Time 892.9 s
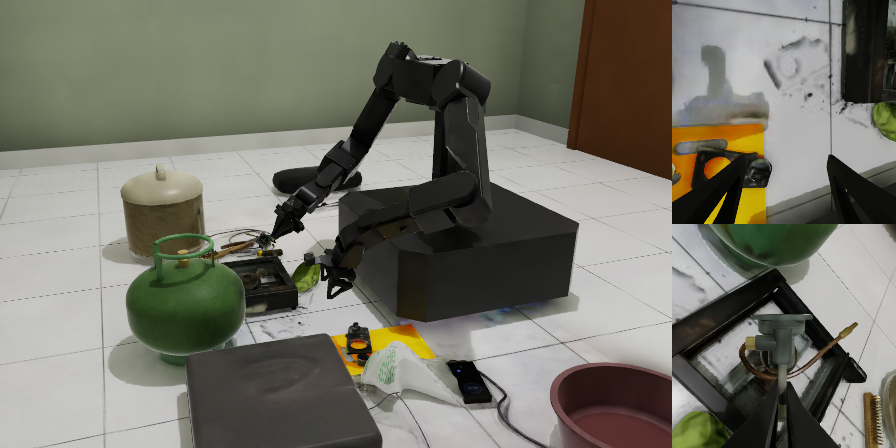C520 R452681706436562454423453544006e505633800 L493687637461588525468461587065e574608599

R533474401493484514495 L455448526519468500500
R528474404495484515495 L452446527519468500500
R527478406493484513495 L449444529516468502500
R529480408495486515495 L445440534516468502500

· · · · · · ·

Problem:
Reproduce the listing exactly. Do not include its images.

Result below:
Time 892.9 s
C520 R452681706436562454423453544006e505633800 L493687637461588525468461587065e574608599

R533474401493484514495 L455448526519468500500
R528474404495484515495 L452446527519468500500
R527478406493484513495 L449444529516468502500
R529480408495486515495 L445440534516468502500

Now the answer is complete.